A substantial part of economic theory generally deals with long-run equilibrium relationships generated by market forces and behavioral rules. Correspondingly, most empirical econometric studies entailing time series can be interpreted as attempts to evaluate such relationships in a dynamic framework.
At one time, conventional wisdom was that in order to apply standard inference procedures in such studies, the variables in the system needed to be stationary since the vast majority of econometric theory is built upon the assumption of stationarity. Consequently, for many years econometricians proceeded as if stationarity could be achieved by simply removing deterministic components (e. g. drifts and trends) from the data. However, stationary series should at least have constant unconditional mean and variance over time, a condition which hardly appears to be satisfied in economics, even after removing those deterministic terms.
Those problems were somehow ignored in applied work until important papers by Granger and Newbold (1974) and Nelson and Plosser (1982) alerted many to the econometric implications of nonstationarity and the dangers of running nonsense or spurious regressions; see, e. g. Chapter 26 by Granger in this volume for further details. In particular, most of the attention focused on the implications of dealing with integrated variables which are a specific class of nonstationary variables with important economic and statistical properties. These are derived from the presence of unit roots which give rise to stochastic trends, as opposed to pure deterministic trends, with innovations to an integrated process being permanent rather than transitory.
The presence of, at least, a unit root in economic time series is implied in many economic models. Among them, there are those based on the rational use of available information or the existence of very high adjustment costs in some
markets. Interesting examples include future contracts, stock prices, yield curves, exchange rates, money velocity, hysteresis theories of unemployment, and, perhaps the most popular, the implications of the permanent income hypothesis for real consumption under rational expectations.
Statisticians, in turn, following the influential approach by Box and Jenkins (1970), had advocated transforming integrated time series into stationary ones by successive differencing of the series before modelization. Therefore, from their viewpoint, removing unit roots through differencing ought to be a prerequisite for regression analysis. However, some authors, notably Sargan (1964), Hendry and Mizon (1978) and Davidson et al. (1978), inter alia, started to criticize on a number of grounds the specification of dynamic models in terms of differenced variables only, especially because of the difficulties in inferring the long-run equilibrium from the estimated model. After all, if deviations from that equilibrium relationship affect future changes in a set of variables, omitting the former, i. e. estimating a differenced model, should entail a misspecification error. However, for some time it remained to be well understood how both variables in differences and levels could coexist in regression models.
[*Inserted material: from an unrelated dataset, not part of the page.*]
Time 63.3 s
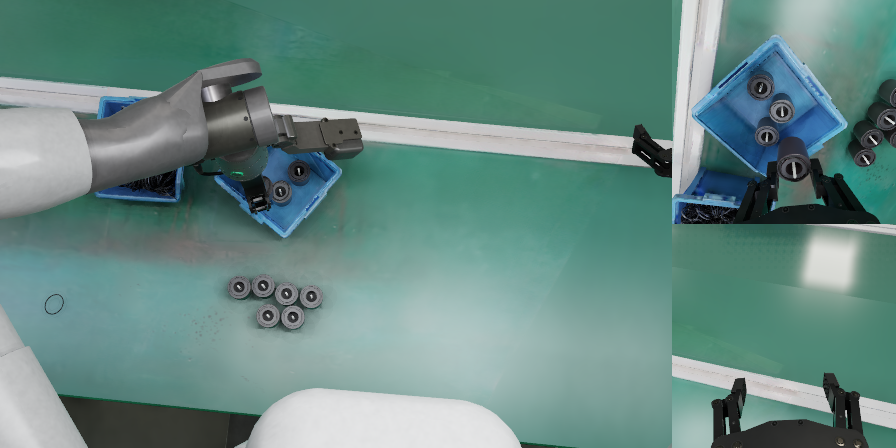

Granger (1981), resting upon the previous ideas, solved the puzzle by pointing out that a vector of variables, all of which achieve stationarity after differencing, could have linear combinations which are stationary in levels. Later, Granger (1986) and Engle and Granger (1987) were the first to formalize the idea of integrated variables sharing an equilibrium relation which turned out to be either stationary or have a lower degree of integration than the original series. They denoted this property by cointegration, signifying comovements among trending variables which could be exploited to test for the existence of equilibrium relationships within a fully dynamic specification framework. Notice that the notion of "equilibrium" used here is that of a state to which a dynamic system tends to converge over time after any of the variables in the system is perturbed by a shock. In economics, the strength of attraction to such a state depends on the actions of a market or on government intervention. In this sense, the basic concept of cointegration applies in a variety of economic models including the relationships between capital and output, real wages and labor productivity, nominal exchange rates and relative prices, consumption and disposable income, long – and short-term interest rates, money velocity and interest rates, price of shares and dividends, production and sales, etc. In particular, Campbell and Shiller (1987) have pointed out that a pair of integrated variables that are related through a present value model, as it is often the case in macroeconomics and finance, must be cointegrated.
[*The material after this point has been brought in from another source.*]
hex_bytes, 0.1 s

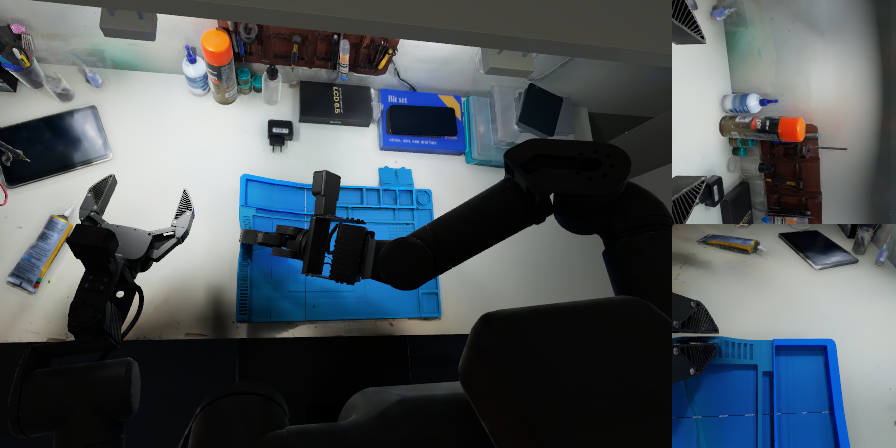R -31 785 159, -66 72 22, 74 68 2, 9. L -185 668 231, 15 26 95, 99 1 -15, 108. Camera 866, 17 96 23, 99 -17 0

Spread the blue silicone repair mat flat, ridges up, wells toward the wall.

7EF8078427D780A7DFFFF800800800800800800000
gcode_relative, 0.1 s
In view of the strength of these ideas, a burgeoning literature on cointegration has developed over the last decade. In this chapter we will explore the basic conceptual issues and discuss related econometric techniques, with the aim of offering an introductory coverage of the main developments in this new field of research. Section 2 provides some preliminaries on the implications of cointegration and the basic estimation and testing procedures in a single equation framework, when variables have a single unit root. In Section 3, we extend the previous techniques to more general multivariate setups, introducing those system-based approaches to cointegration which are now in common use. Section 4, in turn, presents some interesting developments on which the recent research on cointegration has been focusing. Finally, Section 5 draws some concluding remarks.
Nowadays, the interested reader, who wants to deepen beyond the introductory level offered here, could find a number of textbooks (e. g. Banerjee et al., 1993; Johansen, 1995; Hatanaka, 1996; Maddala and Kim, 1998) and surveys (e. g. Engle and Granger, 1991; Watson, 1994) on cointegration where more general treatments of the relevant issues covered in this chapter are presented. Likewise, there are now many software packages that support the techniques discussed here (e. g. Gauss-COINT, E-VIEWS and PC-FIML).